Anlaşılan ilk soruşturma savcılarıyla ilgili ortaya çıkan “FETÖ- ankesörlü aramalar” iddiasına ilişkin yazdığım yazıdan çok rahatsız oldunuz. Ama size kötü haberi vereyim, o belgeleri sağlam kaynaklardan aldım.
Sanıyorum son X paylaşımınızda kullandığınız üslubun, beni hedef göstermenizin, iftiralarınızın sebebi bu.
Demek ki yazım biraz ayar bozucu oldu.
Asıl üzücü olan ise bu üslubun, ağırbaşlı ve yaşadığı acının mağduriyetini omuzlarında taşıyan bir dul eşe yakışmaması.
Çok rahatsız edici tavrınız.
Bu arada davanın seyri de gösteriyor ki mesele çok katmanlı ve o katmanlar tek tek açıldığında bambaşka bir tablo ortaya çıkacak gibi görünmekte.
Kolaylıkla iftira atabilme potansiyelinize rağmen ben gazetecilik yapmaya devam edeceğim.
Olaya bakışım hep nesnel olacak ve sübjektiviteden uzak olacağım. Kişisellik katmayacağım. Zaten dikkat ederseniz bunu göreceksiniz de. Sizi de baştan beri yapay, maskeli ve itici buldum ama sizden hep acılı eş diye bahsettim. İnandırıcılıktan uzak agresyonunuzu eşinizi kaybetmiş olmanıza bağlamayı tercih ettim.

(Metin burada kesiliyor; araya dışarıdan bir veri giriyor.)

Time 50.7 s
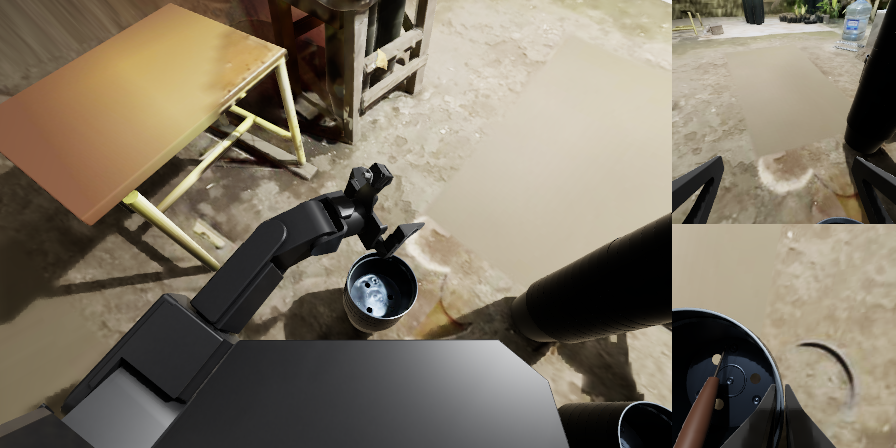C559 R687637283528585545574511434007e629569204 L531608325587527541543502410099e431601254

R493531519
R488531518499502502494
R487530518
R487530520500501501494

Ayşe hanım, gölge metin yazarlarınızı dinlemeyin, sizin, benim ne demek istediğimi anladığınızdan eminim.
Her ne kadar o var olmaya çalıştığınız bulanıklaşmış müphem zemine beni çekmek isteseniz de bu beklentiniz boşa çıkacak.
Boşuna uğraşmayın diyorum yani. Gerçeğe dair ne varsa yazarım ve size sadece üzülürüm. Dilerim ki sizi araçsallaştıranların gerçek niyetini eğer onlar gibi değilseniz anlar ve çevrenizden uzaklaştırırsınız.
Sükunetinizi, vakarınızı muhafaza edebilmeniz, gerçeği görebilmeniz umuduyla.